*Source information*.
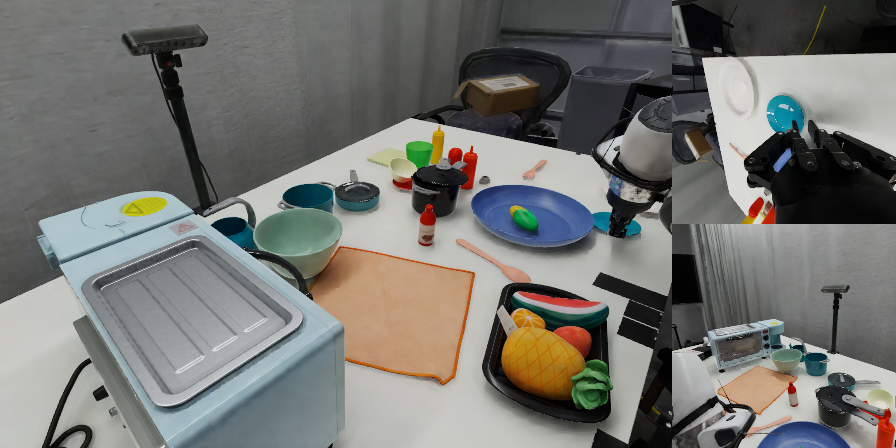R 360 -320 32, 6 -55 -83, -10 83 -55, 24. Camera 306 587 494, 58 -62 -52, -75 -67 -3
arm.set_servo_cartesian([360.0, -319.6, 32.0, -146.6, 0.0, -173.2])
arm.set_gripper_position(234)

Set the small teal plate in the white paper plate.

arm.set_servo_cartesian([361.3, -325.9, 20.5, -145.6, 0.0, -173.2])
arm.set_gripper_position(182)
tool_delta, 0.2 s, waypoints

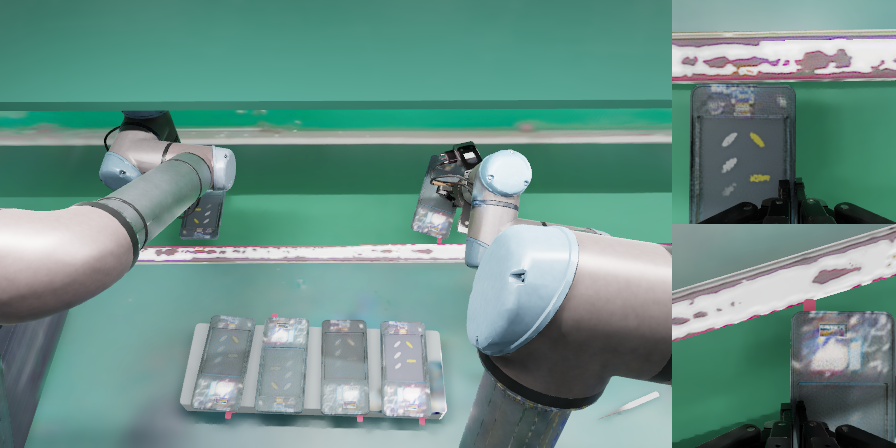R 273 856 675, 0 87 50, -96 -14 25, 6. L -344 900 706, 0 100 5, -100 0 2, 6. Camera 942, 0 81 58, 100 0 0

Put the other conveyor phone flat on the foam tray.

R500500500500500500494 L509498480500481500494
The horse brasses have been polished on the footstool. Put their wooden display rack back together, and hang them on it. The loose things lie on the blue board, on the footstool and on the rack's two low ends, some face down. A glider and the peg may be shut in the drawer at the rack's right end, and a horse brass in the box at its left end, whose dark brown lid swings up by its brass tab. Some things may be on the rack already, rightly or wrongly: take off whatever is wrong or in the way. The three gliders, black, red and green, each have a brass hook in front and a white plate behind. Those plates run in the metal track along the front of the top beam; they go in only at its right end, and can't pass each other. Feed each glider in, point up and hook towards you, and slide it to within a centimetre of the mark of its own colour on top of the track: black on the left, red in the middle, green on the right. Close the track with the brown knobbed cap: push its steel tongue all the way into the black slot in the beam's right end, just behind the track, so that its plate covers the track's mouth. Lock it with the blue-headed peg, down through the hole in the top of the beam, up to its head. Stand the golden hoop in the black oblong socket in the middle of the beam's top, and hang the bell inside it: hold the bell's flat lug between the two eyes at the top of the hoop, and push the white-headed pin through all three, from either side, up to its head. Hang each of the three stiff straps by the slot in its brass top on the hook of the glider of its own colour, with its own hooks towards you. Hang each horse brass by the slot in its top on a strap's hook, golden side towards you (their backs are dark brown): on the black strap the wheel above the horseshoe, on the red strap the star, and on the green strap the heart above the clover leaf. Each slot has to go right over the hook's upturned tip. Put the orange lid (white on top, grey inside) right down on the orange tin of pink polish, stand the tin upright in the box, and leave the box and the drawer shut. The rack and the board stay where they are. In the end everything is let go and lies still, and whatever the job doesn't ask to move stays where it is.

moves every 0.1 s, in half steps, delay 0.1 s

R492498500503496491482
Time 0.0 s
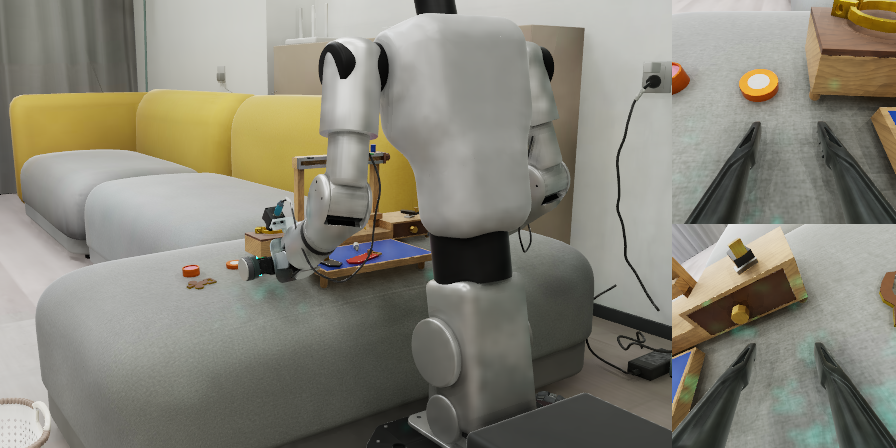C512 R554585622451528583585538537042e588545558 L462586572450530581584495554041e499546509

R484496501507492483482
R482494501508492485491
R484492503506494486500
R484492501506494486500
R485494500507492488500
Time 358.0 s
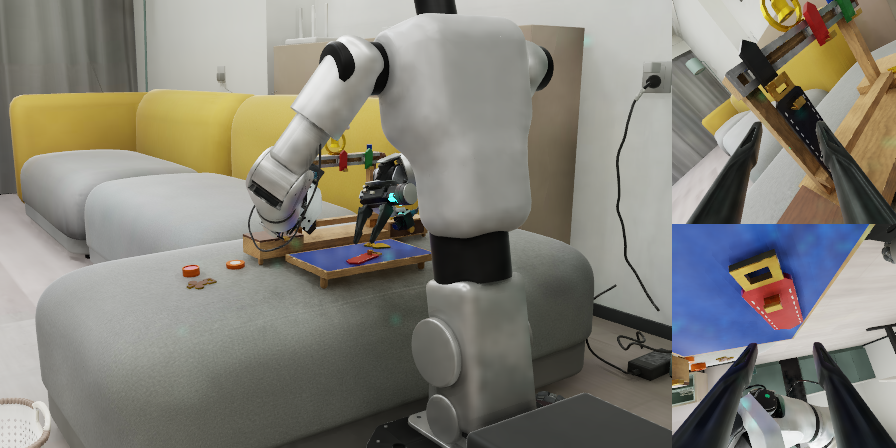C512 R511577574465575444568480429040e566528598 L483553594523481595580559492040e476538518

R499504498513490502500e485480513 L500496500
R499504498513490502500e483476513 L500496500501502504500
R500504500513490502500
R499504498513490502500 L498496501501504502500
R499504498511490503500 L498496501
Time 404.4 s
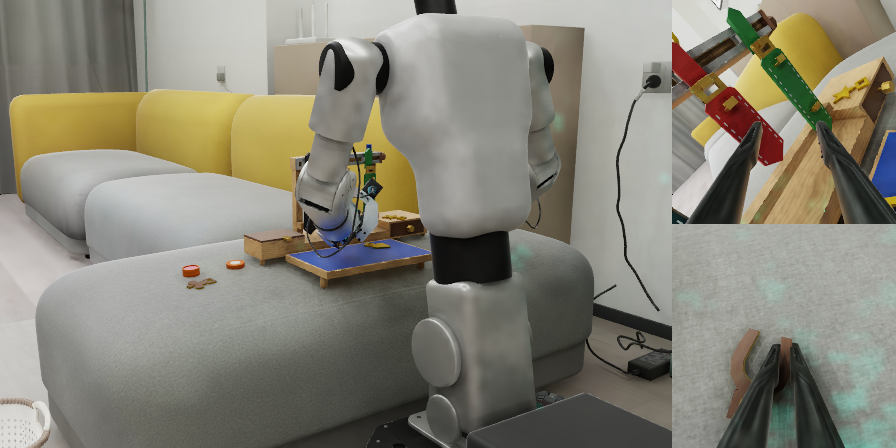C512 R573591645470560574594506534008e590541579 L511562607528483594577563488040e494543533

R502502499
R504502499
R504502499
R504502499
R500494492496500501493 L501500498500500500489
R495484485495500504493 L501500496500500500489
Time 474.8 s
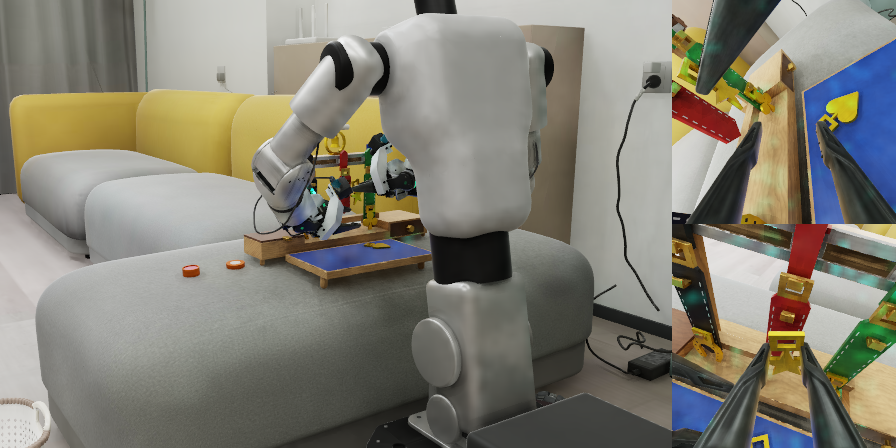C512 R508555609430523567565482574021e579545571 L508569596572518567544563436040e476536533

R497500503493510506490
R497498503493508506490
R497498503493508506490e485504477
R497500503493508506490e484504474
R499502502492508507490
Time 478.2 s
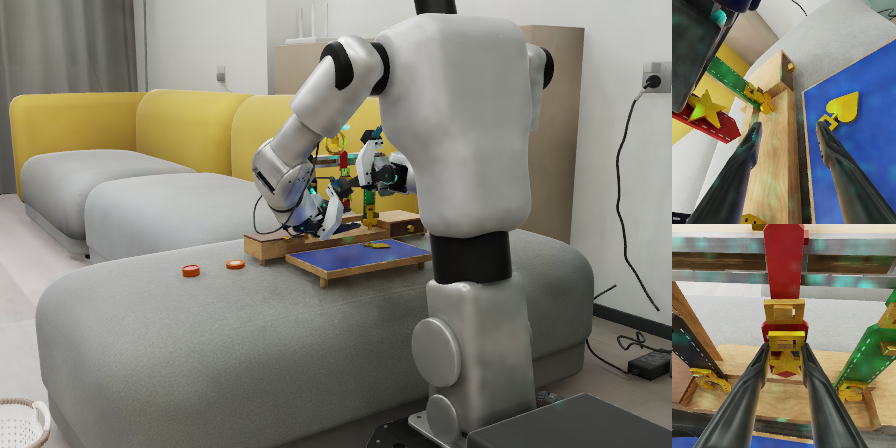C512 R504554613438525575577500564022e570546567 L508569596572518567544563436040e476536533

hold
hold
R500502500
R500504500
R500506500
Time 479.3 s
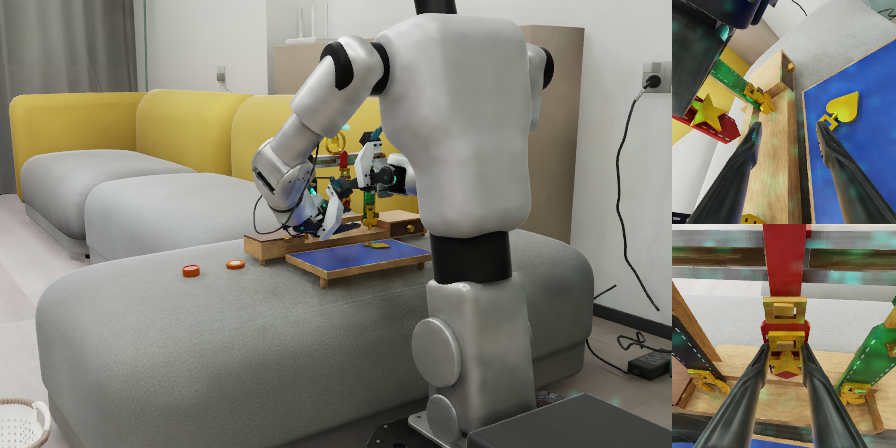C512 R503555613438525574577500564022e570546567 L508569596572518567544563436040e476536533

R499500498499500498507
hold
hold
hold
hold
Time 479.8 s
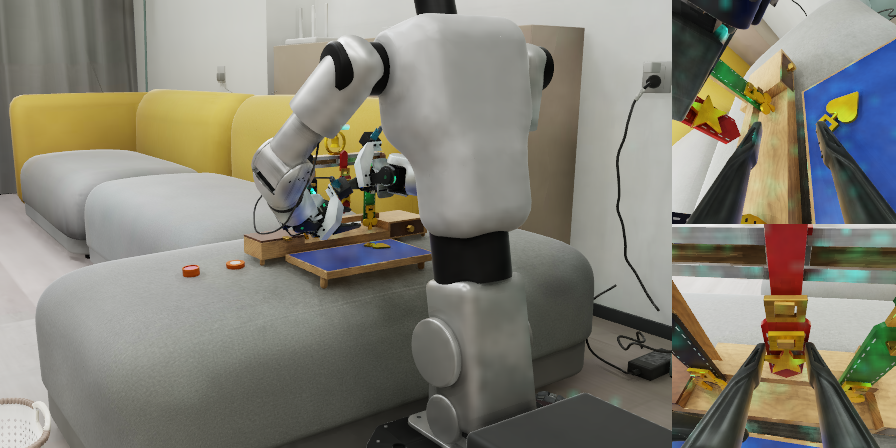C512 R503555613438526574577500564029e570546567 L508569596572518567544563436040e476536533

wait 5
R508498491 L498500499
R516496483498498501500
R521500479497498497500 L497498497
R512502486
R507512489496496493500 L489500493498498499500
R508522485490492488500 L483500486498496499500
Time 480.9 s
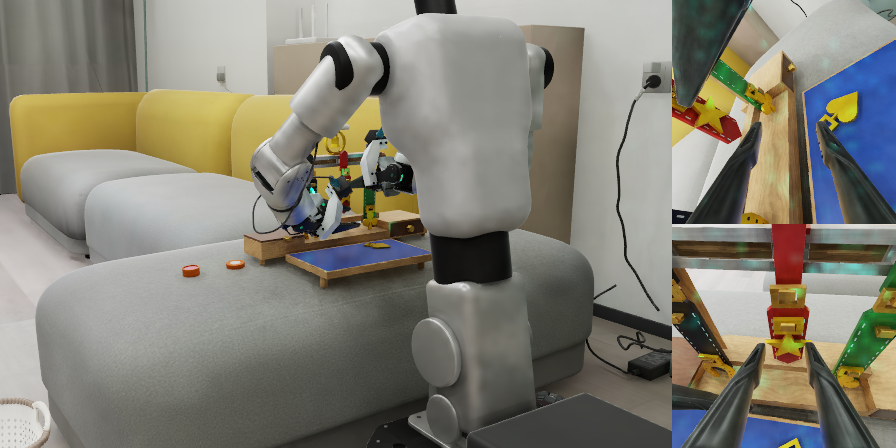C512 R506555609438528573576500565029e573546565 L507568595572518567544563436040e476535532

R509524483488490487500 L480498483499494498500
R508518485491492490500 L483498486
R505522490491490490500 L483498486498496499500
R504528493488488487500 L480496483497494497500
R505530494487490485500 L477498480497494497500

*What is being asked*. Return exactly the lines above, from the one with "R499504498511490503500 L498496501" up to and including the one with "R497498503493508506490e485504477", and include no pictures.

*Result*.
R499504498511490503500 L498496501
Time 404.4 s
C512 R573591645470560574594506534008e590541579 L511562607528483594577563488040e494543533

R502502499
R504502499
R504502499
R504502499
R500494492496500501493 L501500498500500500489
R495484485495500504493 L501500496500500500489
Time 474.8 s
C512 R508555609430523567565482574021e579545571 L508569596572518567544563436040e476536533

R497500503493510506490
R497498503493508506490
R497498503493508506490e485504477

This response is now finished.